Secondly, The command of the mind over itself
is limited, as well as its command over the body; and these limits are not known
by reason, or any acquaintance with the nature of cause and effect; but only by
experience and observation, as in all other natural events and in the operation
of external objects. Our authority over our sentiments and passions is much
weaker than that over our ideas; and even the latter authority is circumscribed
within very narrow boundaries. Will any one pretend to assign the ultimate
reason of these boundaries, or show why the power is deficient in one case not
in another.
Thirdly, This self-command is very different
at different times. A man in health possesses more of it, than one languishing
with sickness. We are more master of our thoughts in the morning than in the
evening: Fasting, than after a full meal. Can we give any reason for these
variations, except experience? Where then is the power, of which we pretend to
be conscious? Is there not here, either in a spiritual or material substance, or
both, some secret mechanism or structure of parts, upon which the effect
depends, and which, being entirely unknown to us, renders
PAGE 69
the power or energy of the
will equally unknown and incomprehensible?
Volition is surely an act of the mind, with which we
are sufficiently acquainted. Reflect upon it. Consider it on all sides. Do you
find any thing in it like this creative power, by which it raises from nothing a
new idea, and with a kind of FIAT,
imitates the omnipotence of its Maker, if I may be allowed so to speak, who
called forth into existence all the various scenes of nature? So far from being
conscious of this energy in the will, it requires as certain experience, as that
of which we are possessed, to convince us, that such extraordinary effects do
ever result from a simple act of volition.
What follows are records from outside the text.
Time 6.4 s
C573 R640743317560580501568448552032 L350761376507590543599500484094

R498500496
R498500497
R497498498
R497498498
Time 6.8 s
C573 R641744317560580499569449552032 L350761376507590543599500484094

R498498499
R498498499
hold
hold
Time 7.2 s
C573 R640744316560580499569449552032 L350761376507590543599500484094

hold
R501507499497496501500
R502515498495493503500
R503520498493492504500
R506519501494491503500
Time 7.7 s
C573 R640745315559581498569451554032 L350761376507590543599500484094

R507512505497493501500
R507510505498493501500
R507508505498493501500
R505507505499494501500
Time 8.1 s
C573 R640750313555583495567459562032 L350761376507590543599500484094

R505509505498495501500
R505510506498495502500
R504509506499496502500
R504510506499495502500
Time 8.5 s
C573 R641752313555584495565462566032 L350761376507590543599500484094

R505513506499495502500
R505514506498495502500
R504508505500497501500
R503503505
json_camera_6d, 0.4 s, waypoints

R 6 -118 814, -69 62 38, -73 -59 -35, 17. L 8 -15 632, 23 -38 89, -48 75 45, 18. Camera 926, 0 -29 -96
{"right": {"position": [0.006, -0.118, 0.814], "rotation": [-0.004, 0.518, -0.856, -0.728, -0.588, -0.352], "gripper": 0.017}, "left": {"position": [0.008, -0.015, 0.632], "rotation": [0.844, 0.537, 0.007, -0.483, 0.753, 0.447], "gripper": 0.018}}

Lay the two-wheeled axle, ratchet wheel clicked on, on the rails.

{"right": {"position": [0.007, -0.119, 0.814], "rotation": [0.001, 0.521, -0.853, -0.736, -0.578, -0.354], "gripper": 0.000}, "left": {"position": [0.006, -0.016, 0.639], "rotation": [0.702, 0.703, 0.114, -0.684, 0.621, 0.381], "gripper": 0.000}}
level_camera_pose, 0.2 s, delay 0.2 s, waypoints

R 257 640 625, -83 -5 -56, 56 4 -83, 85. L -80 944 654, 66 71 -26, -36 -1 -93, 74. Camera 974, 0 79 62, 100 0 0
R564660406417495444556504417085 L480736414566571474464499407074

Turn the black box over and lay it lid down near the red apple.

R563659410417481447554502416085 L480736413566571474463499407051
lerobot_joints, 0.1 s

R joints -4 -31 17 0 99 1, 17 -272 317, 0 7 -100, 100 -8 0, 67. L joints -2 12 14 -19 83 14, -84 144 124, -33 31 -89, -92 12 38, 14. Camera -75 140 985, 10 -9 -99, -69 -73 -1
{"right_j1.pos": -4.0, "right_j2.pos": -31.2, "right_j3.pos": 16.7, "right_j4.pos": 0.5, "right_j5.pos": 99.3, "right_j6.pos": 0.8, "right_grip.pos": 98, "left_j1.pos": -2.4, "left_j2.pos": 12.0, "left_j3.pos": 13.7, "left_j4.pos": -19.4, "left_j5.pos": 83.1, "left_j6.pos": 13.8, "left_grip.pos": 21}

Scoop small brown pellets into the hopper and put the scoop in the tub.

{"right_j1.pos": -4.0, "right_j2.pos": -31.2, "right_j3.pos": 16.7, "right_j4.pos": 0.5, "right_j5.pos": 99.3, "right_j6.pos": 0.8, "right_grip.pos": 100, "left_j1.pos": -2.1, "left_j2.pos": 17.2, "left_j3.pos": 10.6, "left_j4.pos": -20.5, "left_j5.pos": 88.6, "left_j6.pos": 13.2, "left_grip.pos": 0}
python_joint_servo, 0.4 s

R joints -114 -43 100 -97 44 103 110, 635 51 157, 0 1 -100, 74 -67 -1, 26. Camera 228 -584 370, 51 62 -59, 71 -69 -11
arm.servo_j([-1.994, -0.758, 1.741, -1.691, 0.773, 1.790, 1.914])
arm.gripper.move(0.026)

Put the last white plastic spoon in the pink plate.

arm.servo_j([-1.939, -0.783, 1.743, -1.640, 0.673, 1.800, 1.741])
The generality of mankind never find any difficulty
in accounting for the more common and familiar operations of nature; such as the
descent of heavy bodies, the growth of plants, the generation of animals, or the
nourishment of bodies by food: But suppose, that, in all these cases, they
perceive the very force or energy of the cause, by which it is connected with
its effect, and is for ever infallible in its operation. They acquire, by long
habit, such a turn of mind, that, upon the appearance of the cause, they
immediately expect with assurance its usual attendant, and hardly conceive it
possible, that any other event could result from it. It is only on the discovery
of extraordinary phaenomena, such as earthquakes, pestilence, and prodigies of
any kind, that they find themselves at a loss to assign a proper cause, and to
explain the manner, in which the effect is produced by it. It is usual for men,
in such difficulties, to have recourse to some invisible intelligent principle
*, as the immediate cause of that event, which surprises them,
and which, they think, cannot be accounted for from the common powers of nature.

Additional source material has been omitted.